In “Podsnappery,” Dickens provides a more in-depth analysis of one of Veneering’s “oldest friends,” Mr. Podsnap, and his family:
The Podsnaps lived in a shady angle adjoining Portman Square. They were a kind of people certain to dwell in the shade, wherever they dwelt. Miss Podsnap’s life had been, from her first appearance on this planet, altogether of a shady order . . . Miss Podsnap’s early views of life being principally derived from the reflections of it in her father’s boots, and in the walnut and rosewood tables of the dim drawing- rooms, and in their swarthy giants of looking-glasses, were of a sombre cast; and it was not wonderful that now, when she was on most days solemnly tooled through the Park by the side of her mother in a great tall custard-coloured phaeton, she showed above the apron of that vehicle like a dejected young person sitting up in bed to take a startled look at things in general, and very strongly desiring to get her head under the counterpane again.

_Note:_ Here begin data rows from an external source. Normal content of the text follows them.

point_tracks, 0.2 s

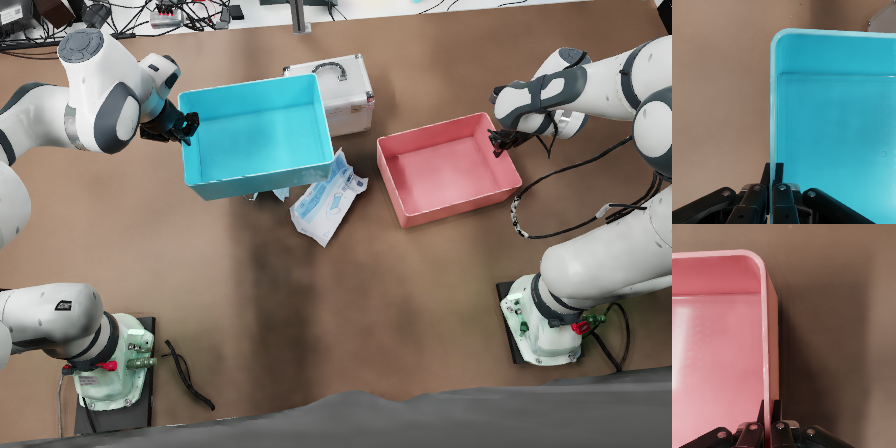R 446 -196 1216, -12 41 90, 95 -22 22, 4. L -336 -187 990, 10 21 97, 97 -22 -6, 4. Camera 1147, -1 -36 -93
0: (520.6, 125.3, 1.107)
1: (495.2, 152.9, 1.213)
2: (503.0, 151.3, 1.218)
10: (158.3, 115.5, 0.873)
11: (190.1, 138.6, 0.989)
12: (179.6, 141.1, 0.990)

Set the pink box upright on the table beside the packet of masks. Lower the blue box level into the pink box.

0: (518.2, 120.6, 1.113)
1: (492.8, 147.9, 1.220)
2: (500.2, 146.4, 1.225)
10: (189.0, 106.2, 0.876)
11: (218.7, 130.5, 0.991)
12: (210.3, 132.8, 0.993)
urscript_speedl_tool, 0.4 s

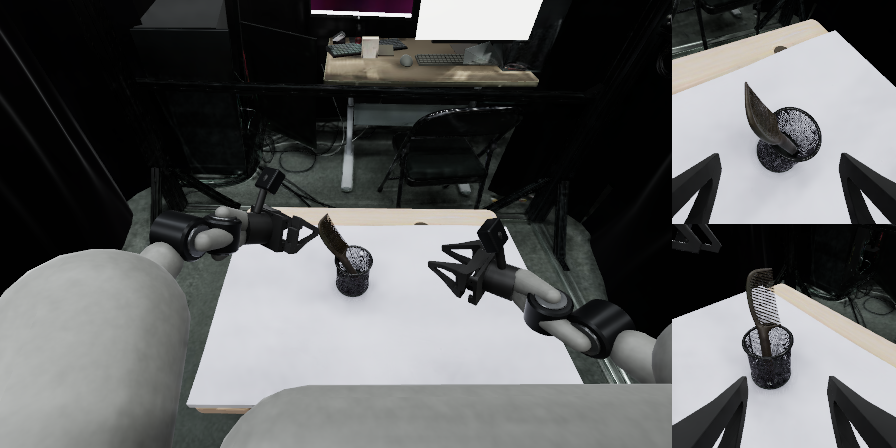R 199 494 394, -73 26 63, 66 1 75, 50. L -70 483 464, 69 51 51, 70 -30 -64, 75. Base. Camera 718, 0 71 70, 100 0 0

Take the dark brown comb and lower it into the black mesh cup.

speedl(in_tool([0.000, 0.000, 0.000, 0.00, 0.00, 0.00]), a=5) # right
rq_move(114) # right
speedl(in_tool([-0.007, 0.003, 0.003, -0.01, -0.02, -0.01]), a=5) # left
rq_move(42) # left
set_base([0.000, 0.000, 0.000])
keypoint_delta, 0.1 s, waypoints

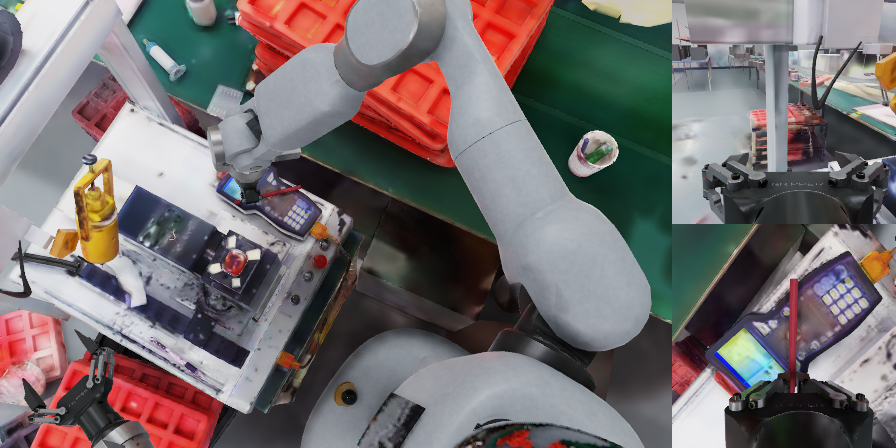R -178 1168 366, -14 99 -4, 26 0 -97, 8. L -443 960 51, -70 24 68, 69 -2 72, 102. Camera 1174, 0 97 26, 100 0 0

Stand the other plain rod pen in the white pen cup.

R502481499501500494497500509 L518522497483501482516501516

After this bleak introduction, we observe the newlywed Lammles—disappointed in each assuming the other was bringing wealth to the marriage—begin to cultivate the shy Georgiana Podsnap, with an eye toward making money.
In “The Sweat of an Honest Man’s Brow,” we experience London in the spring:
It was not summer yet, but spring; and it was not gentle spring ethereally mild, as in Thomson’s Seasons, but nipping spring with an easterly wind, as in Johnson’s, Jackson’s, Dickson’s, Smith’s, and Jones’s Seasons. The grating wind sawed rather than blew; and as it sawed, the sawdust whirled about the sawpit. Every street was a sawpit, and there were no top-sawyers; every passenger was an under-sawyer, with the sawdust blinding him and choking him.
In a moment, Mortimer Lightwood and Eugene Wrayburn—fellow lawyers and old school friends—will be visited by Rogue Riderhood (echoes of Red Ridinghood?), a river rat who’s going to turn in fellow Thames denizen Gaffer Hexam for the death of John Harmon.